DI: What is the most unique aspect of your design?

: Environmental factors and structural concepts shape the form and skin of this tower. For optimum environmental operating efficiency, the building form should be accordingly shaped, maximizing sun control for different solar angles and insolation intensities. A series of shading & insolation (Wh) studies conducted showed that twisting the tapered hexagonal form 90 degrees clockwise (north west quadrant) and anticlockwise (south east quadrant) yielded self-shading benefits. Aerodynamic architectural design is realized by taking into consideration building orientation, position, form, and plan variations. Having a spectrum of different shapes in mind, this analysis examined the potential of a hexagonal shape. It came to be known that an efficiency of 90% can be achieved with hexagonal packing. Using Simulation CFD, the optimized towers were modelled as a block, and the boundary conditions were set up to emulate the chosen site for 500m radius of urban fabric. Simulations were run based on Hong Kong’s weather data for prevailing directions East(4.1m/s) and South East(2.5m/s) respectively for 500 iterations.

DI: Who did you collaborate with for this design? Did you work with people with technical / specialized skills?

: In terms of collaborations for this project, the architectural visualization was done by Vizis, Architectural Enhancer, Chennai and the Parametric modelling was done in collaboration with Rat[LAB] research in architecture & technology, New Delhi.

DI: What is the role of technology in this particular design?

: We used computational design that follows a mathematical approach to generate geometries & objects in architecture which were useful in developing the form of the tower best for solar shading. Also, we employed parameters & conditions to iterate the design process and are linked to structural and environmental concepts. An algorithmic process of design has been followed by creating a differentiated array of a hexagonal floor plates that variably changes scale based on environmental criteria, functional aspects, structural logics and aesthetic parameters. Parametric modeling and computational simulations, namely, solar insolation and CFD analysis were carried out to verify the climatic effects of twisting geometries.
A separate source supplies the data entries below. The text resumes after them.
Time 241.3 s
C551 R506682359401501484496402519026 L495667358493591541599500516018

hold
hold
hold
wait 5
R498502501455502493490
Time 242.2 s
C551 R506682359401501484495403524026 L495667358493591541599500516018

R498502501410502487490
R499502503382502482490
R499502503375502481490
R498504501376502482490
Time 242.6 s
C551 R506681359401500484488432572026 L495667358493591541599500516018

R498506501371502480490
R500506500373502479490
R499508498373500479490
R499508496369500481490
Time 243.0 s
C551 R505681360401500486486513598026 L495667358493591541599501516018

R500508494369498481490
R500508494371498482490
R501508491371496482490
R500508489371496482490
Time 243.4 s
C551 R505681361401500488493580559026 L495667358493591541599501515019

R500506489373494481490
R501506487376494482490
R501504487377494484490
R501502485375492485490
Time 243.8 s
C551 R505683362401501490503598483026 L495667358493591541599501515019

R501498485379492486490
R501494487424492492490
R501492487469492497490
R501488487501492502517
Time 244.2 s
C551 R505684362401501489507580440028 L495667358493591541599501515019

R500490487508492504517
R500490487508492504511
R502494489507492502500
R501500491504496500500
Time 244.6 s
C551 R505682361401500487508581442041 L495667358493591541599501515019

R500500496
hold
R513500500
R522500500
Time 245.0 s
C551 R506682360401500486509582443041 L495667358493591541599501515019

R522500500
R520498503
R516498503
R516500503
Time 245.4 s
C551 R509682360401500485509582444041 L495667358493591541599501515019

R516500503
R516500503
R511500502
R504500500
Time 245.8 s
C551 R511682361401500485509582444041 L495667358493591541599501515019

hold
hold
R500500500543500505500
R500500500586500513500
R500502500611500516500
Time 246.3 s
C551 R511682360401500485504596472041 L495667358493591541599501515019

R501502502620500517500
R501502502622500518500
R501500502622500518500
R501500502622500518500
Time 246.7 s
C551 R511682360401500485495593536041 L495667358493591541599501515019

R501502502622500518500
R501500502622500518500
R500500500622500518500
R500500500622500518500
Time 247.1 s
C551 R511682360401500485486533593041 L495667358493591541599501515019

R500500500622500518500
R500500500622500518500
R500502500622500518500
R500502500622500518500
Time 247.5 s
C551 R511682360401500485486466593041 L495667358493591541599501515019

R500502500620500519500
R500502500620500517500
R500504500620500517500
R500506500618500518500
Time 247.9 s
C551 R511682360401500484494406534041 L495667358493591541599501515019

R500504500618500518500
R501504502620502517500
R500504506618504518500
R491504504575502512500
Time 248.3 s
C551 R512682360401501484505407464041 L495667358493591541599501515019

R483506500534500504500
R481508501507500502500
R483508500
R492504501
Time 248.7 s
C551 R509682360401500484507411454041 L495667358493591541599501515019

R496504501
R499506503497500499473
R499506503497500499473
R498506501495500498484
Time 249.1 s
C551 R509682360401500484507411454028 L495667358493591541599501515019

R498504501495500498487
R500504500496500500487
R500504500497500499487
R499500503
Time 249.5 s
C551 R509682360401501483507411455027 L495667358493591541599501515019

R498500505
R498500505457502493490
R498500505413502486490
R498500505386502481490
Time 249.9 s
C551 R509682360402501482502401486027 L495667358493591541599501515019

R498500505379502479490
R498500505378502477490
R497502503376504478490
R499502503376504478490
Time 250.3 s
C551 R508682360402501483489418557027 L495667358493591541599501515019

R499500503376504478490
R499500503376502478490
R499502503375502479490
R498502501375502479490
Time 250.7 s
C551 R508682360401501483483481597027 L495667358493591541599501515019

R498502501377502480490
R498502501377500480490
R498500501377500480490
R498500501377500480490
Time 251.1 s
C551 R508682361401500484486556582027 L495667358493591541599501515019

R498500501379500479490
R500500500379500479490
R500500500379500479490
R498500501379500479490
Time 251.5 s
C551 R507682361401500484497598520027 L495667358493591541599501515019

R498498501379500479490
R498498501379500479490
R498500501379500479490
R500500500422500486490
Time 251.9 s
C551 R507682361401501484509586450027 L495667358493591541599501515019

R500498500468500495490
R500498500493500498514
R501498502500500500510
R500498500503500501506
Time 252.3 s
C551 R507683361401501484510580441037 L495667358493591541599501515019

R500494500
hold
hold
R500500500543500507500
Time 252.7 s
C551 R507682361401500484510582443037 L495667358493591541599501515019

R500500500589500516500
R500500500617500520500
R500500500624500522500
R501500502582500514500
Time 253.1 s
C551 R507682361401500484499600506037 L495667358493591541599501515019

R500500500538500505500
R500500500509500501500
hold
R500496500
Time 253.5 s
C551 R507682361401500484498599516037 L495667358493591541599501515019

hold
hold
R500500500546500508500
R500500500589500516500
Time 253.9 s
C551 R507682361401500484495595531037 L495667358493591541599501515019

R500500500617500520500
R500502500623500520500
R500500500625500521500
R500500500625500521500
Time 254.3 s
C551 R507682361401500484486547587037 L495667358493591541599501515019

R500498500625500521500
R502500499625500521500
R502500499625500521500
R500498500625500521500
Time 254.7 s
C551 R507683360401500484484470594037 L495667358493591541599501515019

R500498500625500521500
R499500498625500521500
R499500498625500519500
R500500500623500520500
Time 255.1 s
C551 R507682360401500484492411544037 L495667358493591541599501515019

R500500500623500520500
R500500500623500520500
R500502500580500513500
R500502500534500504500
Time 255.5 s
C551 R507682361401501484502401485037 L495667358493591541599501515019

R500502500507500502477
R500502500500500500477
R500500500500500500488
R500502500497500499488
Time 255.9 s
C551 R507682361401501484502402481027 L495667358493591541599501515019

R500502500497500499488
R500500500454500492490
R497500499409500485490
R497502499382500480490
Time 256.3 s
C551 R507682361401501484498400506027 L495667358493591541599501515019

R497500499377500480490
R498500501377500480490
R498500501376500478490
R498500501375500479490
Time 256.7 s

DI: Is your design influenced by data or analytical research in any way? What kind of research did you conduct for making this design?

: In wind climates like Hong Kong with very directional extreme winds, building shapes that are directionally sensitive are more effective than traditionally shaped buildings. Developments in structural systems of high-strength materials with increased height to weight ratio but reduced stiffness have become greatly affected by wind. Major structural and aerodynamic modification in the design development includes tapering, sculptured building shape, openings and twisting of building. In addition, along with advances in visco-elastic materials like tuned mass dampers as well as structural systems like trussed tubes, the shape of the towers become distinctly modified by the micro-ecology. To drive the natural currents to enhance air volume exchange, pressure differentials between windward (up-wind) and leeward (down-wind) faces of a building were analyzed using CFD for thorough ventilation and surface wind flow acceleration.

DI: What are some of the challenges you faced during the design/realization of your concept?

: Developing a brief for a competition is a complex task and the overall process can be very demanding both financially and creatively.

DI: How did you decide to submit your design to an international design competition?

: The beauty of design competitions is the leveling of the playing field between big companies, small design firms, and students alike. Competitions help spur our creativity and encourage lateral thinking. This is our third international vision competition that we have participated in and find that they give us a unique opportunity to be creative and free with our vision. Also we find ideas valuable in the sense that it help us as a community discuss and debate over various issues.